5/17/78: "I have reviewed the recently-discovered documents on Project ZRALERT, concerning exploration and experimentation by the CI staff of the use of hypnotism in certain operational situations...the Agency's interest in hypnotism was alluded to by the Director in his MKULTRA statement before Congress, and references to experiments in this field have appeared in numerous MKULTRA documents...the events described in these (ZRALERT) documents took place in the summer of 1963, a period in the life of the Mexico City Station which is of intense interest to the HSCA."
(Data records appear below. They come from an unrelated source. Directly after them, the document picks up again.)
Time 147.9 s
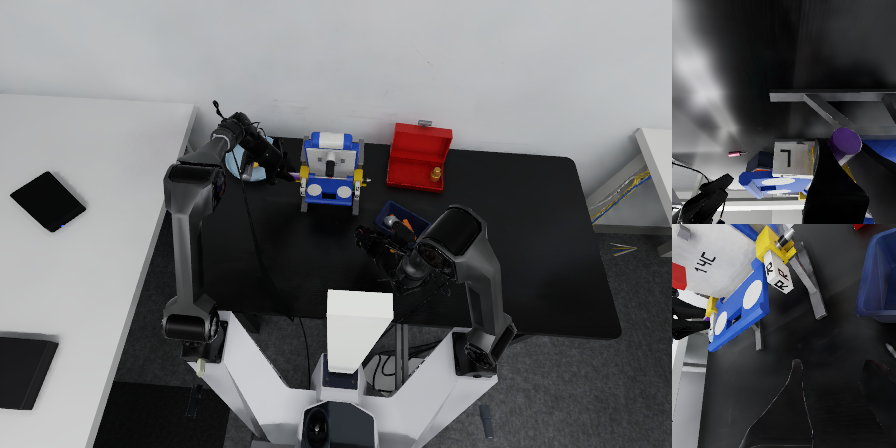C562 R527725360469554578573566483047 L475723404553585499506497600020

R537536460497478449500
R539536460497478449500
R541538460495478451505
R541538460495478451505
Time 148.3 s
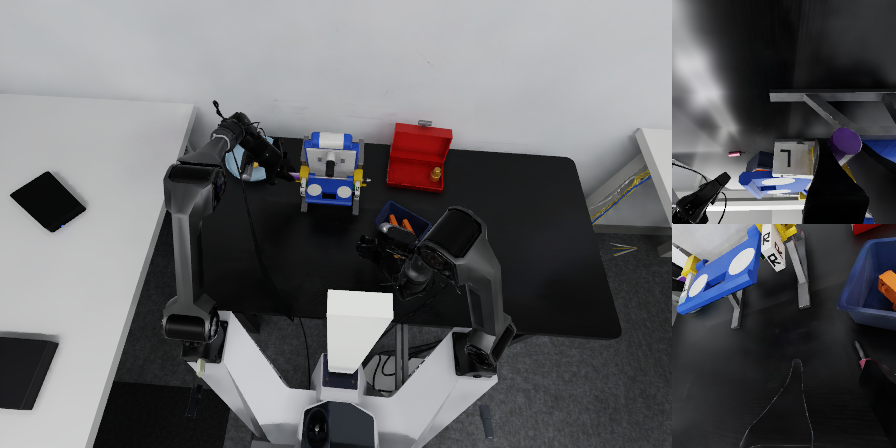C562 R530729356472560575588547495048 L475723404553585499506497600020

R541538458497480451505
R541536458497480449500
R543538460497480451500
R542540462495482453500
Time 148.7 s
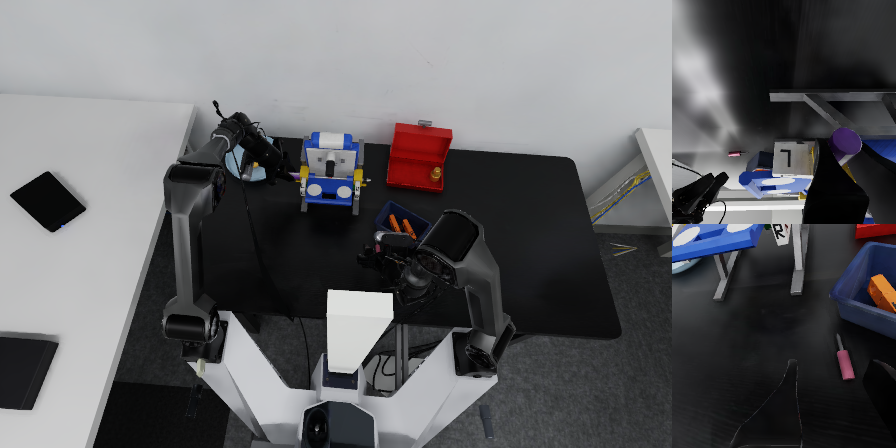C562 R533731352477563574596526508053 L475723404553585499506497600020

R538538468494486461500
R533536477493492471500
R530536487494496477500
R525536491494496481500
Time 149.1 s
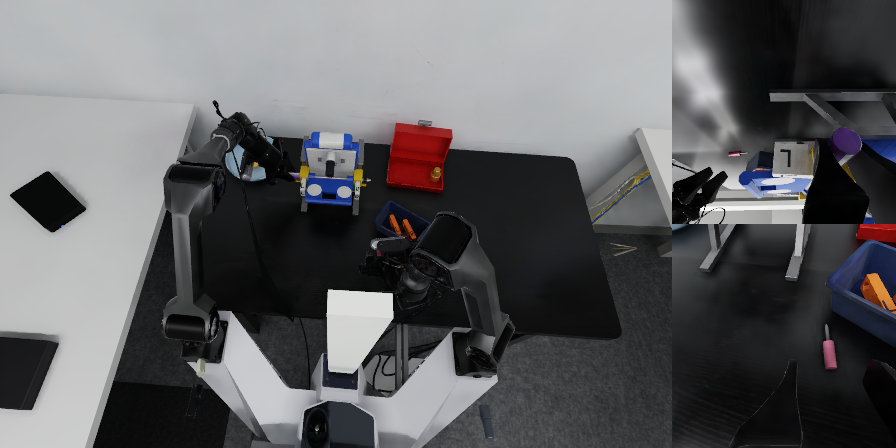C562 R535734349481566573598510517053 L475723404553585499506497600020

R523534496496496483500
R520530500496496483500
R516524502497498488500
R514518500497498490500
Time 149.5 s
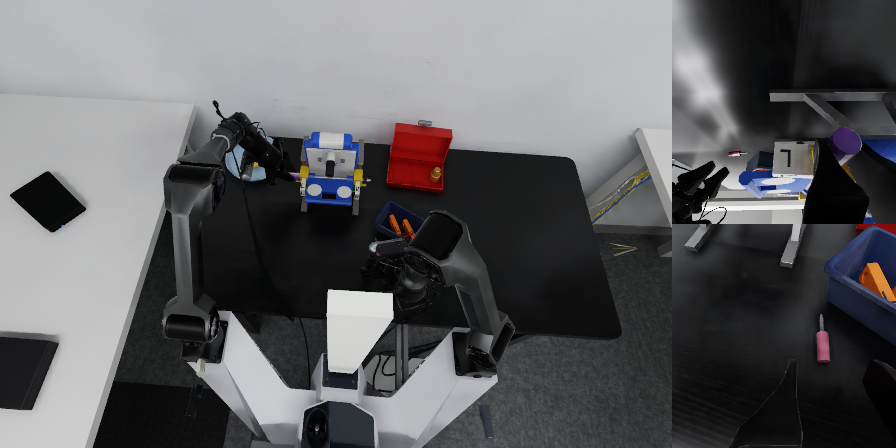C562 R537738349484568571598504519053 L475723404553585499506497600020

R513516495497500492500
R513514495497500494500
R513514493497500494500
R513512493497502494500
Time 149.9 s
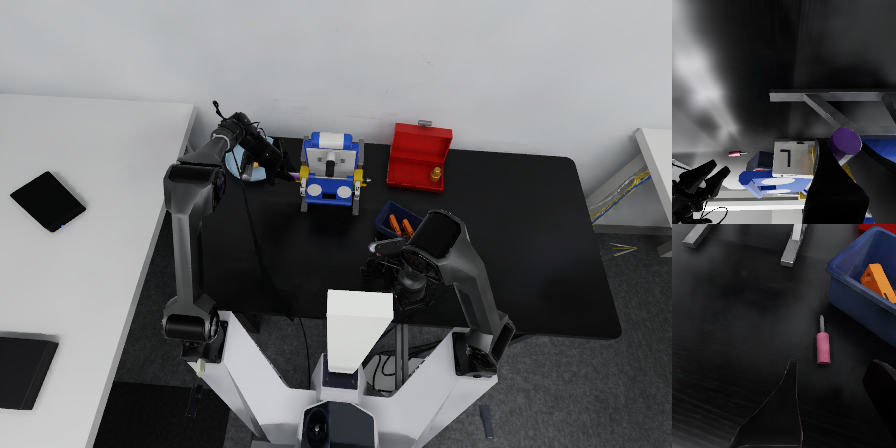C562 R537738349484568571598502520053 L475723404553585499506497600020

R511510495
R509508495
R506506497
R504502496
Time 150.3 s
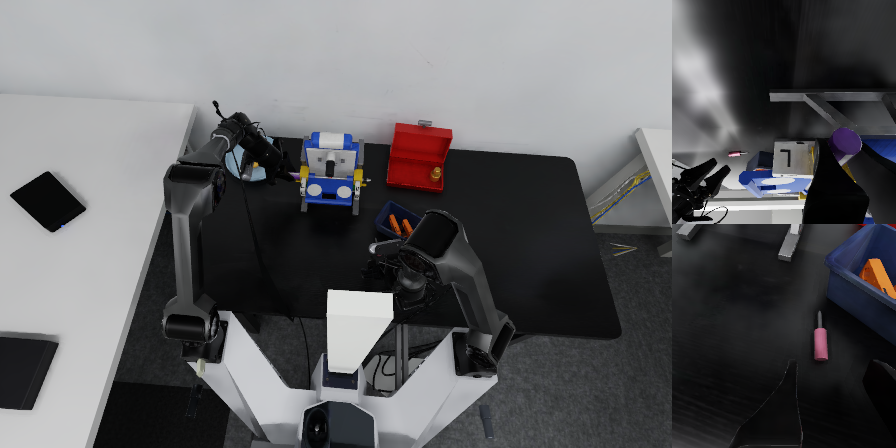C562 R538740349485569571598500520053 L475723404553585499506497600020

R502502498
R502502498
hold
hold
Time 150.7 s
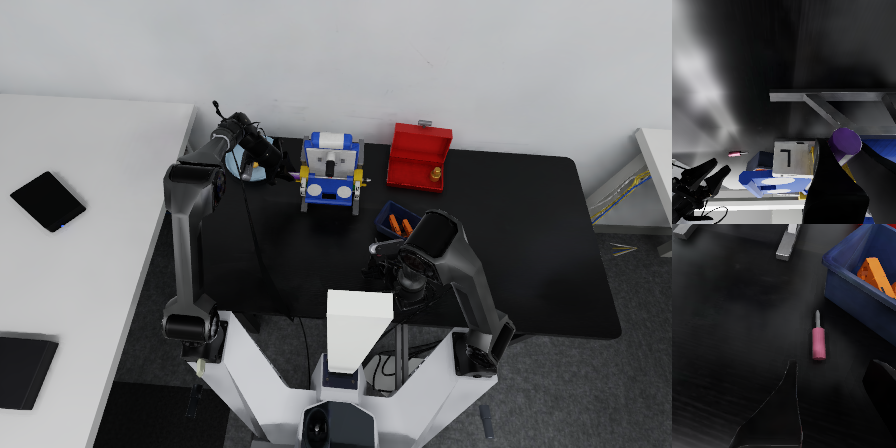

Exhibit G to Petitioner's Reply Brief - Declaration of Alan W. Scheflin, 20 Nov 2011

In 1953, "Dulles issued a memorandum authorizing what was called MKULTRA, which included 149 sub-projects exploring different aspects of how to control a person's mind and behavior...the CIA utilized unwitting citizens in the United States and abroad..." Of the 149 sub-projects, nine directly involved hypnosis. All documentation and records were ordered destroyed by Richard Helms. Only a few thousand pages, mostly financial records, survived. One set of records had in 1954 the CIA's ARTICHOKE team examining the feasibility of an "attempted assassination against a prominent (redacted) politician or if necessary, against an American official."